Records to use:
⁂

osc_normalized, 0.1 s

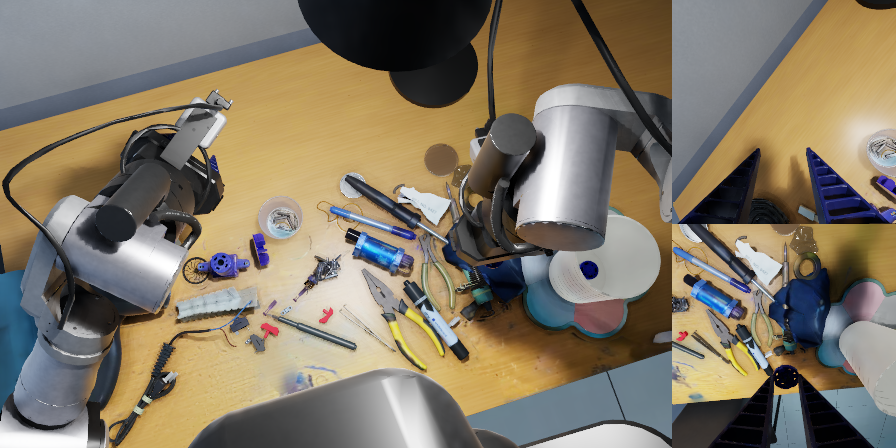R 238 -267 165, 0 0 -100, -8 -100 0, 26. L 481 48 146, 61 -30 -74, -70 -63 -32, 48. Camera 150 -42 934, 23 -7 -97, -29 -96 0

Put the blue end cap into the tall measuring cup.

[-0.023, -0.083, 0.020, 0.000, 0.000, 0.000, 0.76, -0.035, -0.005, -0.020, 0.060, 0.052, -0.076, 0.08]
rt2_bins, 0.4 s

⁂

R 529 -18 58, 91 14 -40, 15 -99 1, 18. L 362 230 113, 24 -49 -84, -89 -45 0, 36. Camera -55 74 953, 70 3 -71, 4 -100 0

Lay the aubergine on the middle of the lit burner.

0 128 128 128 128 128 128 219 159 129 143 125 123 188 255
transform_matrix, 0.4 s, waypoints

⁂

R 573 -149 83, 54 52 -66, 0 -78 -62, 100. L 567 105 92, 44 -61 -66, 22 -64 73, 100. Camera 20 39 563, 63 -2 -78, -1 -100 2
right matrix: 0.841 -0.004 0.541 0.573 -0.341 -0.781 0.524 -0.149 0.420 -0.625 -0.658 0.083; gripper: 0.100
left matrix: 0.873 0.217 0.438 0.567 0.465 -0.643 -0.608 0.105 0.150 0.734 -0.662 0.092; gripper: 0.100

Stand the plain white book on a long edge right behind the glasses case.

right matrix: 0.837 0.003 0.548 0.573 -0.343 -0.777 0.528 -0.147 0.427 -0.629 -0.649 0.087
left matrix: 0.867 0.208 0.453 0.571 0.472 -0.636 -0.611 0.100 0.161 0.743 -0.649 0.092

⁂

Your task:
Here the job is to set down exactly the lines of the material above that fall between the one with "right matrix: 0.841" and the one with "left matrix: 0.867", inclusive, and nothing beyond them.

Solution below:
right matrix: 0.841 -0.004 0.541 0.573 -0.341 -0.781 0.524 -0.149 0.420 -0.625 -0.658 0.083; gripper: 0.100
left matrix: 0.873 0.217 0.438 0.567 0.465 -0.643 -0.608 0.105 0.150 0.734 -0.662 0.092; gripper: 0.100

Stand the plain white book on a long edge right behind the glasses case.

right matrix: 0.837 0.003 0.548 0.573 -0.343 -0.777 0.528 -0.147 0.427 -0.629 -0.649 0.087
left matrix: 0.867 0.208 0.453 0.571 0.472 -0.636 -0.611 0.100 0.161 0.743 -0.649 0.092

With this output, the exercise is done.